摘要: 泥炭沼泽是长期储存碳最有效的陆地生态系统。水文特征和微地貌可能会通过调控微生物群落和功能影响泥炭地碳储存。本研究以长白山金川泥炭沼泽为研究对象,选取-10、-1、0、4、10、13、14和18 cm八个水位埋深,并在各水位埋深点采集臌囊薹草(Carexs chmidtii)草丘和丘间微地貌的土壤样品,以探究水位埋深和微地貌对土壤微生物量碳氮、酶活性及甲烷功能基因的影响。结果表明:微生物量碳氮受水位埋深影响因土壤层不同而不同,两者在草丘30~45 cm和丘间0~15 cm土壤层呈显著正相关。土壤碳氮循环相关的酶(β-1,4-葡萄糖苷酶和β-1,4-N-乙酰葡糖胺糖苷酶)活性与水位埋深呈显著正相关且受土壤层调控,磷酸酶活性与水位埋深无关。此外,水位埋深与甲烷还原菌丰度(每克干土的mcrA功能基因拷贝数)呈显著负相关,而与甲烷氧化菌丰度(每克干土的pmoA功能基因拷贝数)呈显著正相关,且水位埋深对甲烷还原菌丰度的影响更大。草丘微地貌显著影响微生物量碳,同为15~30 cm土壤层,其含量表现为草丘>丘间;处于相同海拔的草丘15~30 cm和丘间0~15 cm,其含量表现为丘间>草丘。草丘微地貌也显著影响甲烷氧化菌丰度,同为15~30 cm土壤层,甲烷氧化菌丰度表现为草丘>丘间。本研究表明,泥炭地空间异质性对微生物活性具有重要影响,从定点研究到大尺度估算的尺度放大过程中,应对这一现象充分考虑。

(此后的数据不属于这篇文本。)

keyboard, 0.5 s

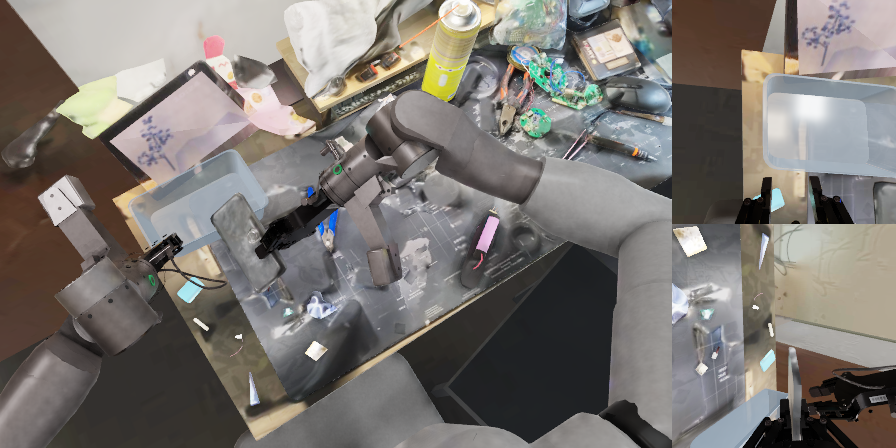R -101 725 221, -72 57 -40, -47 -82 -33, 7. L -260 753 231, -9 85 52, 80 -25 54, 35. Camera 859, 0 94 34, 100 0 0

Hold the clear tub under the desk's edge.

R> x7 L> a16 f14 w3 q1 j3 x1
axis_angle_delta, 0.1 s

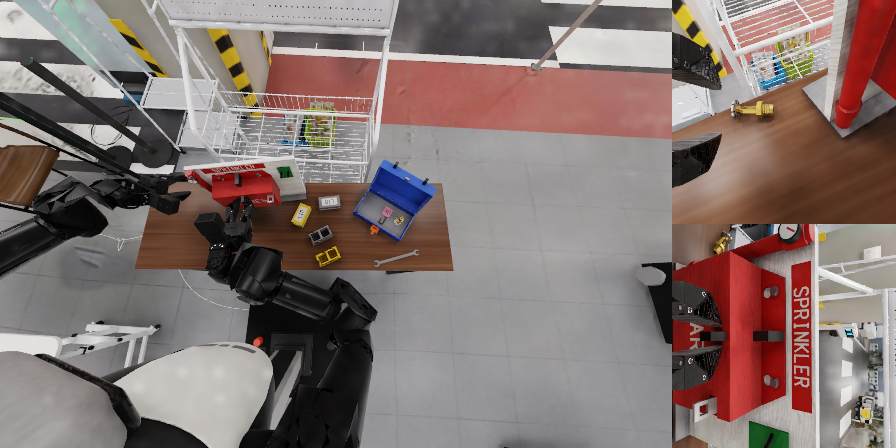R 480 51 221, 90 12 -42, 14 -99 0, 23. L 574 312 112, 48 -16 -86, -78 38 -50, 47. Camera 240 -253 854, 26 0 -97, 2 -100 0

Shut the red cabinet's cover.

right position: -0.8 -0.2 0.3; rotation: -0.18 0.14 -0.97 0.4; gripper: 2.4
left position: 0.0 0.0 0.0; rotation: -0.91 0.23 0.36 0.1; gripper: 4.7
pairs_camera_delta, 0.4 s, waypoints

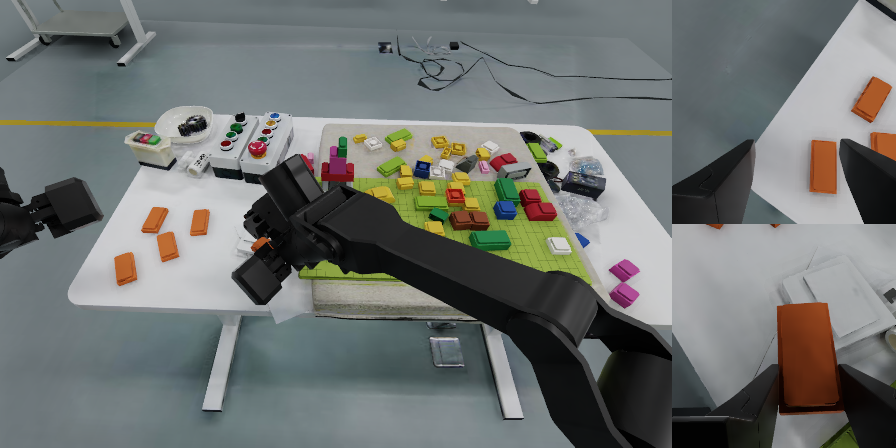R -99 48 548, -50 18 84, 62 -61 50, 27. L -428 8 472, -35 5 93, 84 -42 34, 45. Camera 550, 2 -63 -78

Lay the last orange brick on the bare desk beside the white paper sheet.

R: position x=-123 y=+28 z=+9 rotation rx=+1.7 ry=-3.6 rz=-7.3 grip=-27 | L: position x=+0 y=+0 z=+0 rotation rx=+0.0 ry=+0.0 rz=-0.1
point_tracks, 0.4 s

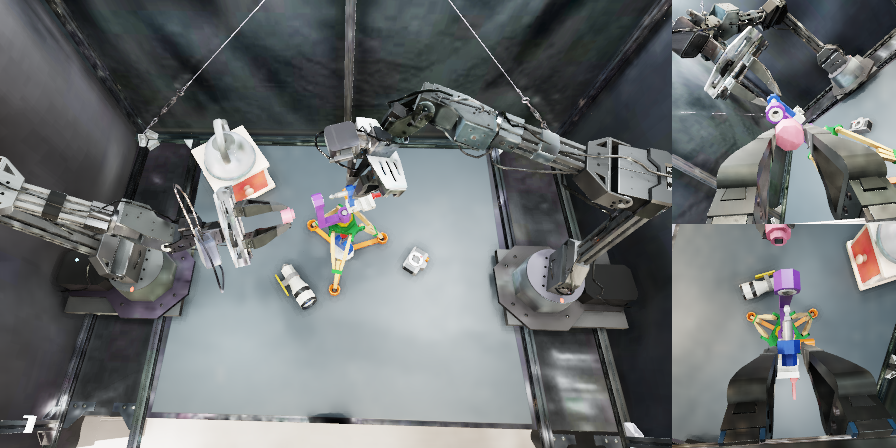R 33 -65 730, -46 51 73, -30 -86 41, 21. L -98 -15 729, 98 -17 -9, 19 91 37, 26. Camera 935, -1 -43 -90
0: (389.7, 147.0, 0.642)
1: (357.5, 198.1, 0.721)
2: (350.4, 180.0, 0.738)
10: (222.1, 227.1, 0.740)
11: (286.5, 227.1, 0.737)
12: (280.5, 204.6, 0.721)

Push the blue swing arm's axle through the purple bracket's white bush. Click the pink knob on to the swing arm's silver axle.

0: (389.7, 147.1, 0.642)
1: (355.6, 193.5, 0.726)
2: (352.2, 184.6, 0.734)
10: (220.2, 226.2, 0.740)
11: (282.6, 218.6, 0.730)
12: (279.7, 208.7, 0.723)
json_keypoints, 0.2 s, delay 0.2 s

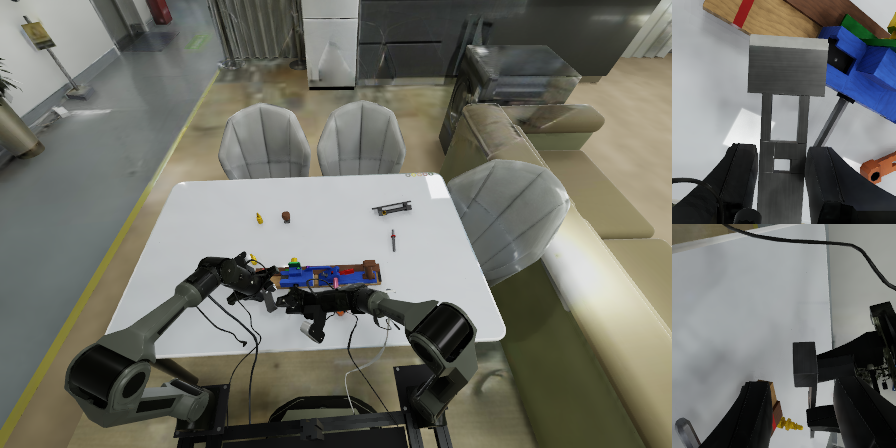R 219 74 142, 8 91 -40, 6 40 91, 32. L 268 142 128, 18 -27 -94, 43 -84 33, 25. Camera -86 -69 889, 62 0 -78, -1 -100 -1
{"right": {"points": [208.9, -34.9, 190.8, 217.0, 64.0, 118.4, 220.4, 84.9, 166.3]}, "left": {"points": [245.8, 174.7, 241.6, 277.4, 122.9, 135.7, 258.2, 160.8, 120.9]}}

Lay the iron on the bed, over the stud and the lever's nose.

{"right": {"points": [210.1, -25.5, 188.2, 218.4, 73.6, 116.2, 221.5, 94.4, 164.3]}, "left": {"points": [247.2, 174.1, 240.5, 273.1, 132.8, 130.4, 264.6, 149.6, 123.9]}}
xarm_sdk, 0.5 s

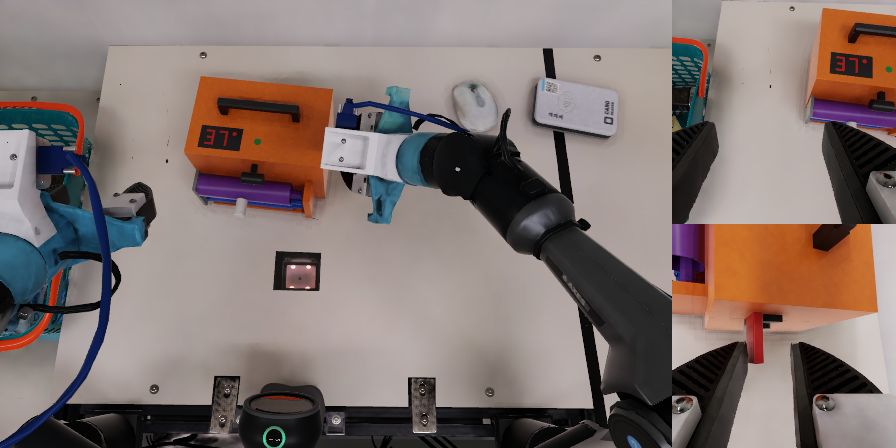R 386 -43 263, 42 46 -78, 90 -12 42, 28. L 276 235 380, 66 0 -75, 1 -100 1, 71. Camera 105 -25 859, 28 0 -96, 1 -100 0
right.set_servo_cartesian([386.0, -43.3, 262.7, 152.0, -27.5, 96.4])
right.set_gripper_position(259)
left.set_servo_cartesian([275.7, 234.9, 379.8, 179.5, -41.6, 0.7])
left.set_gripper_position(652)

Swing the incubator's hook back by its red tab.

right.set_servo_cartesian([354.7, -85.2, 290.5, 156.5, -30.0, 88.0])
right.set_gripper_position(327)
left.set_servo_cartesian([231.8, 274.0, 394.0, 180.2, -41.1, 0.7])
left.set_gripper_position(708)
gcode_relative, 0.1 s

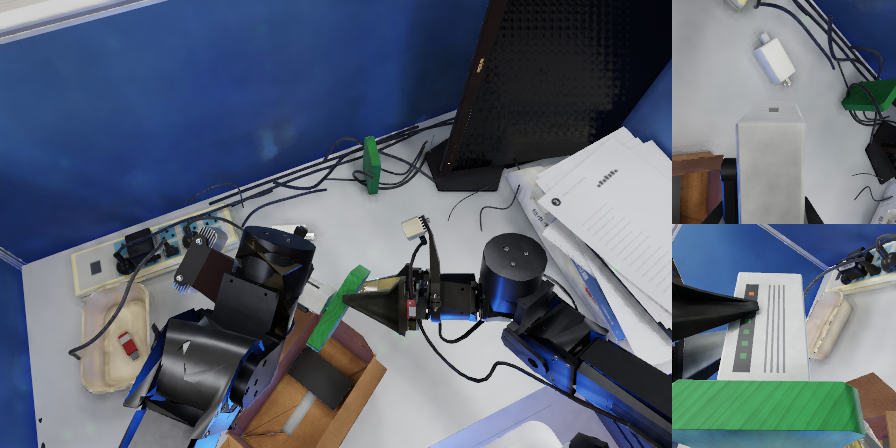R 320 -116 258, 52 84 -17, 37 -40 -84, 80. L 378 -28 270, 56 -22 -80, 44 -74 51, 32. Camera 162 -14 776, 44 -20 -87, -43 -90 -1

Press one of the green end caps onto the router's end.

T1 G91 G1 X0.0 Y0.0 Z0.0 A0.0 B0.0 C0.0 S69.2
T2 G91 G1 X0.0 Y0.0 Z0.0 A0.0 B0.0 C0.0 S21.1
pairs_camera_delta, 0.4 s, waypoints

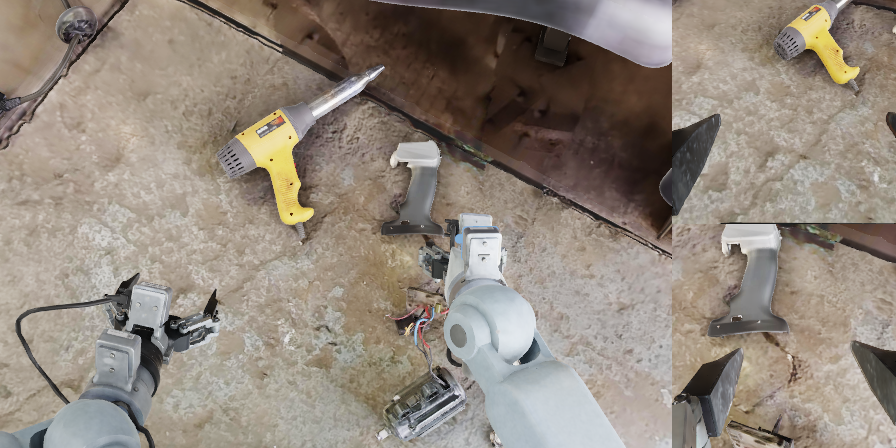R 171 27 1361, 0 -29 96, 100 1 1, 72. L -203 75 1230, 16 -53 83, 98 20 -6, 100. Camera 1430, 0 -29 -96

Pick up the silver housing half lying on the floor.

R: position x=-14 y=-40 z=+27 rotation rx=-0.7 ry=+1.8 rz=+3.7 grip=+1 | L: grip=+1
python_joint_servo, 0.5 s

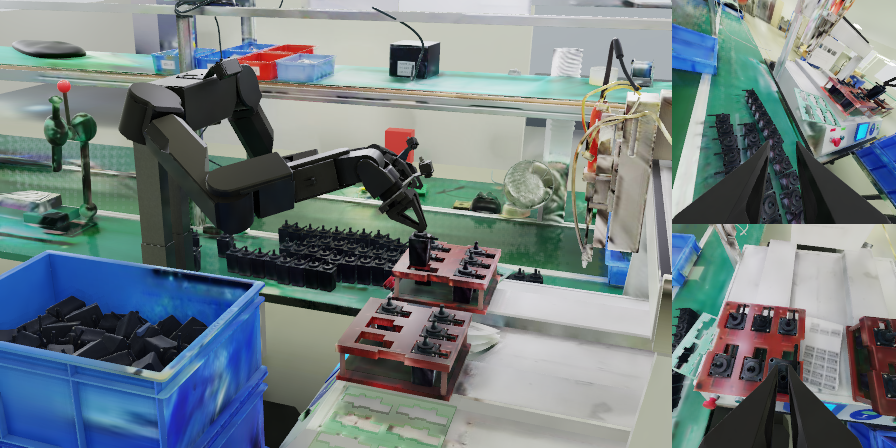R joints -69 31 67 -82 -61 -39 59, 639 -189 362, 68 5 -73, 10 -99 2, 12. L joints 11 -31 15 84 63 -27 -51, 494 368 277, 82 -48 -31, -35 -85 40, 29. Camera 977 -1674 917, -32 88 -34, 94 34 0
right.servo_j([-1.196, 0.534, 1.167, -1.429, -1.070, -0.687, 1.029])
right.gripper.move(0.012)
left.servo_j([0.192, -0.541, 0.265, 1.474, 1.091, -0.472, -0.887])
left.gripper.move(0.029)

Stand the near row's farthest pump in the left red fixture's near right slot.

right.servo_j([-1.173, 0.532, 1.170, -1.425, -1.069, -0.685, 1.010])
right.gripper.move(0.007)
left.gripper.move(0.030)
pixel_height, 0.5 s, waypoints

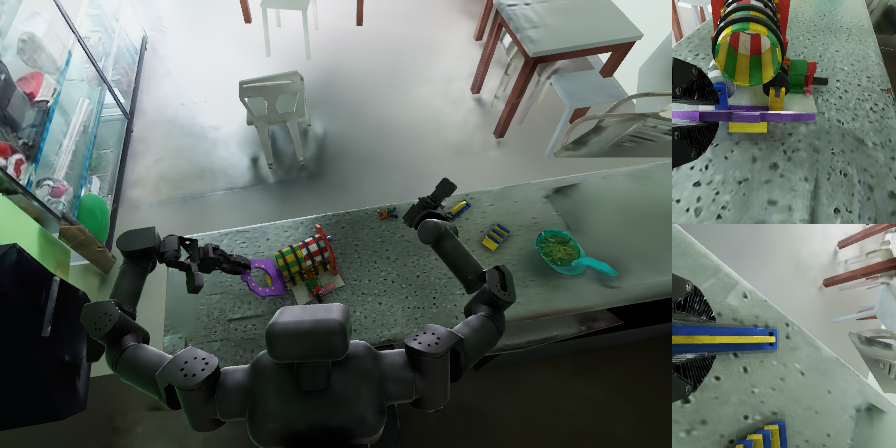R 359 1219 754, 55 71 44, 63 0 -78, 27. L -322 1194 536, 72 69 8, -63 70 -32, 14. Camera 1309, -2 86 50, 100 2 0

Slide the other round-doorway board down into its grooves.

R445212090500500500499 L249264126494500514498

关键词: 微生物量碳氮, 酶活性, mcrA基因, pmoA基因

Abstract: Peat bogs are the most effective terrestrial ecosystems for long-term carbon storage. Hydrologic characteristics and micro-topography may affect carbon storage in peatlands by regulating the composition and function of microbial communities. In the site located in the peat bog of Jinchuan in Changbai Mountain, we collected soil samples in hummock and hollow of Carex schmidtii from eight different levels of the depth to water table (-10, -1, 0, 4, 10, 13, 14 and 18 cm), to explore the effects of depth to water table and microtopography on soil microbial biomass carbon and nitrogen, enzyme activity, and methane functional genes. Results showed that the effects of the depth to water table on the content of microbial biomass carbon and nitrogen differed across different soil layers, with a significant positive correlation with microbial biomass carbon and nitrogen in the 30-45 cm soil layer of hummock and the 0-15 cm soil layer of hollow. The activities of enzymes (β-1,4-glucosidase and β-1,4-Nacetylglucosamine glycosidase) related with soil carbon and nitrogen cycling were significantly positively correlated with the depth to water table and regulated by soil layer, while the phosphatase activities were not correlated with the depth to water table. In addition, the depth to water table had a significant negative correlation with the abundance of methanogenesis bacteria (the copy number of mcrA functional gene per gram dry soil), and a significant positive correlation with the abundance of methaneoxidizing bacteria (the copy number of pmoA functional gene per gram dry soil), with a stronger effect of the depth to water table on the abundance of methanogenesis bacteria. The microtopography significantly affected microbial biomass carbon and nitrogen, with higher microbial biomass carbon and nitrogen in hummock than in hollow at the same 15-30 cm soil layer and higher microbial biomass carbon in 15-30 cm soil layer of hollow than in 0-15 cm soil layer of hummock. Themicro topography significantly affected the abundance of methaneoxidizing bacteria, which was higher in hummock than in hollow in the same 15-30 cm soil layer. Our results indicated that the spatial heterogeneity of peatlands would affect microbial activity, which should be fully considered in scaling up the results from local to large scale.

 

Key words: microbial biomass carbon and nitrogen, enzyme activity, mcrA gene, pmoA gene.